In addition to GlnR-mediated regulation of the amtB-glnK operon, strong Casitone-dependent regulation of this operon that was independent of GlnR was seen (Fig. 1C and D and 3). In a recent transcriptome analysis, amtB was shown to be twofold up-regulated in an L. lactis MG1363 codY deletion mutant (11) grown in the nitrogen-rich medium GM17 (M17 with 0.5% glucose [23a]). A CodY operator is indeed present in the amtB-glnK promoter (8), located downstream of the GlnR operator sites and the core promoter region (Fig. 2 and 3).
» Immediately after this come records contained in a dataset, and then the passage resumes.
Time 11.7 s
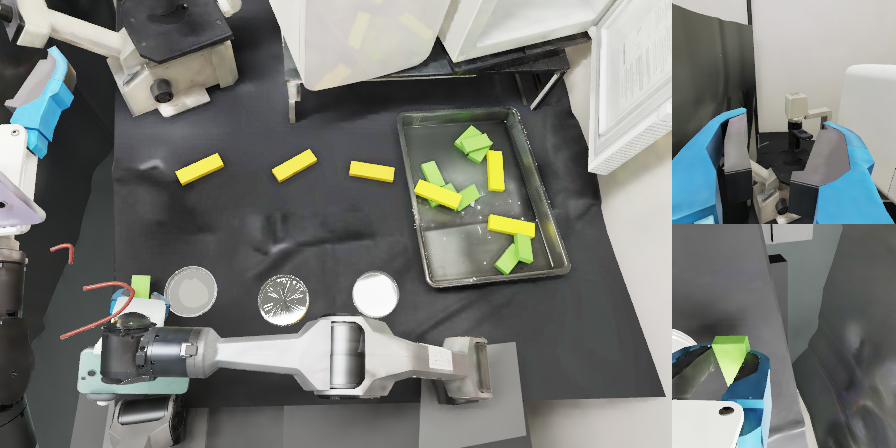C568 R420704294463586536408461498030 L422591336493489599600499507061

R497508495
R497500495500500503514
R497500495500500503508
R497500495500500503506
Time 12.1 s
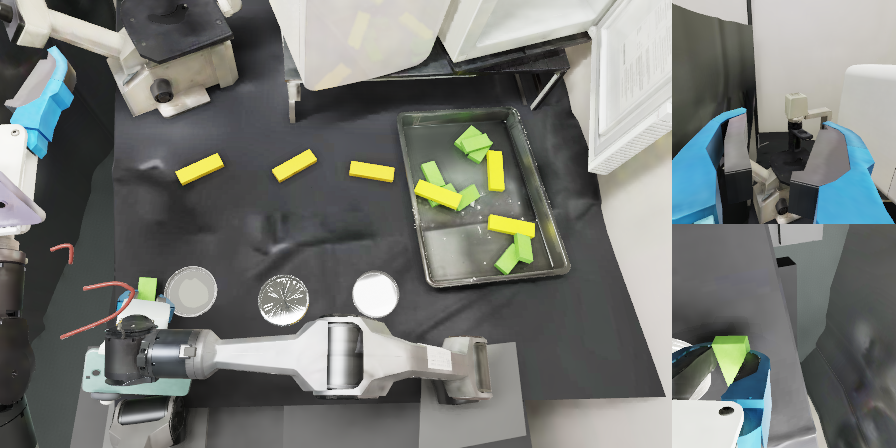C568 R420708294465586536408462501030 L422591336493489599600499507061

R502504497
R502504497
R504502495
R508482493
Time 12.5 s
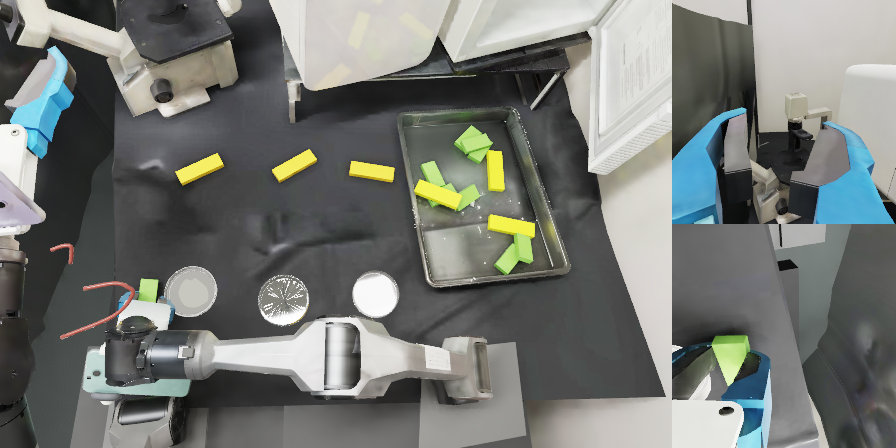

In agreement, repression of the amtB-glnK promoter in 2% Casitone was relieved in L. lactis MG{Delta}codY (Fig. 3). This effect was also seen for the amtB-glnK promoter fragment PamtB-3, in which GlnR-mediated repression was almost entirely abolished due to deletion of the first GlnR box (Fig. 3). Thus, CodY is able to overrule the GlnR-mediated control of the amtB-glnK operon under nitrogen-rich conditions. The exact function of the amtB-glnK gene pair, which is conserved among many bacterial species (26), remains to be established in L. lactis, but the fact that it is regulated by both GlnR and CodY suggests that it has an important role in nitrogen control in this organism.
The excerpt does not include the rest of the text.